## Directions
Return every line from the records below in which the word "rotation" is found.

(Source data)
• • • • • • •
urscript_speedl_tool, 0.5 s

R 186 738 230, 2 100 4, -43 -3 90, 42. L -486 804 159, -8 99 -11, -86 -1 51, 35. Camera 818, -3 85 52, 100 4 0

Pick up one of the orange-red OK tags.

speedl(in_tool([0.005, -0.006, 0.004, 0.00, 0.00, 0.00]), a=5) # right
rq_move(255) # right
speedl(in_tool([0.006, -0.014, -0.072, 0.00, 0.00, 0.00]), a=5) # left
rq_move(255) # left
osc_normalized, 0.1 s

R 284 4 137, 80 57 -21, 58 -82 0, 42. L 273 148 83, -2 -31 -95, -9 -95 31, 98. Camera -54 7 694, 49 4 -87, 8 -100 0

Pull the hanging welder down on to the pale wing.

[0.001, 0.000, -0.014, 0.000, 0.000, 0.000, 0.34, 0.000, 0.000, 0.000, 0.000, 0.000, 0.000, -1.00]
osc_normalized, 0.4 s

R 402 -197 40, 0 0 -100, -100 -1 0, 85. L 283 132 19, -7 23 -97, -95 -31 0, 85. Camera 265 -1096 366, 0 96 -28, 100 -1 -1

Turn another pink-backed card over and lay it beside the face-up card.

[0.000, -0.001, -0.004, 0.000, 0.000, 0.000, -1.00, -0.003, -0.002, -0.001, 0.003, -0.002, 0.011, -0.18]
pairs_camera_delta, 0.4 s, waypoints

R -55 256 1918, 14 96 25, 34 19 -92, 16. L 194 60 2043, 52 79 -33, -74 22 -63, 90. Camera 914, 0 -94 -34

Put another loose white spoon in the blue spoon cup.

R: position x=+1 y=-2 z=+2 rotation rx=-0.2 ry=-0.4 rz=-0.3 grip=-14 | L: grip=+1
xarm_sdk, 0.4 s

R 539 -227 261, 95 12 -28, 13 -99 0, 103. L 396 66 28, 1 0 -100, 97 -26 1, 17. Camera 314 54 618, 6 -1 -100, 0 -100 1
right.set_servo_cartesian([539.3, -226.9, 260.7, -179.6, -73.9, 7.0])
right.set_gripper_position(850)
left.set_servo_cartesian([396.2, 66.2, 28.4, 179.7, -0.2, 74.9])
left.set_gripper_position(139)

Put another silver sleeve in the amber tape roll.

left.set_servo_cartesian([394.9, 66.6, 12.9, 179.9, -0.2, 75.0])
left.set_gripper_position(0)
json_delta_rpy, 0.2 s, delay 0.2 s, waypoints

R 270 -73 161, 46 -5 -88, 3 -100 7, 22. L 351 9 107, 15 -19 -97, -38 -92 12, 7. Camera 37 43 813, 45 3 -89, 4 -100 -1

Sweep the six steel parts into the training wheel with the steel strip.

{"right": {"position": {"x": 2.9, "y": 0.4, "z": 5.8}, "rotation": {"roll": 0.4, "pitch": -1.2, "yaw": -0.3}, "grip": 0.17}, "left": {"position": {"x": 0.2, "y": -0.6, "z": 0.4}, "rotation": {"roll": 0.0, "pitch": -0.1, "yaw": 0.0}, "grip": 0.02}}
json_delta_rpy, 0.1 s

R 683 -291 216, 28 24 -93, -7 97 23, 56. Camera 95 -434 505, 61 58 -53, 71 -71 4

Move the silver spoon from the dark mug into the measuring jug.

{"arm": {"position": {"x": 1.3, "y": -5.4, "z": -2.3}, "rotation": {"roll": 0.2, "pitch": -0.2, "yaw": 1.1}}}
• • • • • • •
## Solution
R: position x=+1 y=-2 z=+2 rotation rx=-0.2 ry=-0.4 rz=-0.3 grip=-14 | L: grip=+1
{"right": {"position": {"x": 2.9, "y": 0.4, "z": 5.8}, "rotation": {"roll": 0.4, "pitch": -1.2, "yaw": -0.3}, "grip": 0.17}, "left": {"position": {"x": 0.2, "y": -0.6, "z": 0.4}, "rotation": {"roll": 0.0, "pitch": -0.1, "yaw": 0.0}, "grip": 0.02}}
{"arm": {"position": {"x": 1.3, "y": -5.4, "z": -2.3}, "rotation": {"roll": 0.2, "pitch": -0.2, "yaw": 1.1}}}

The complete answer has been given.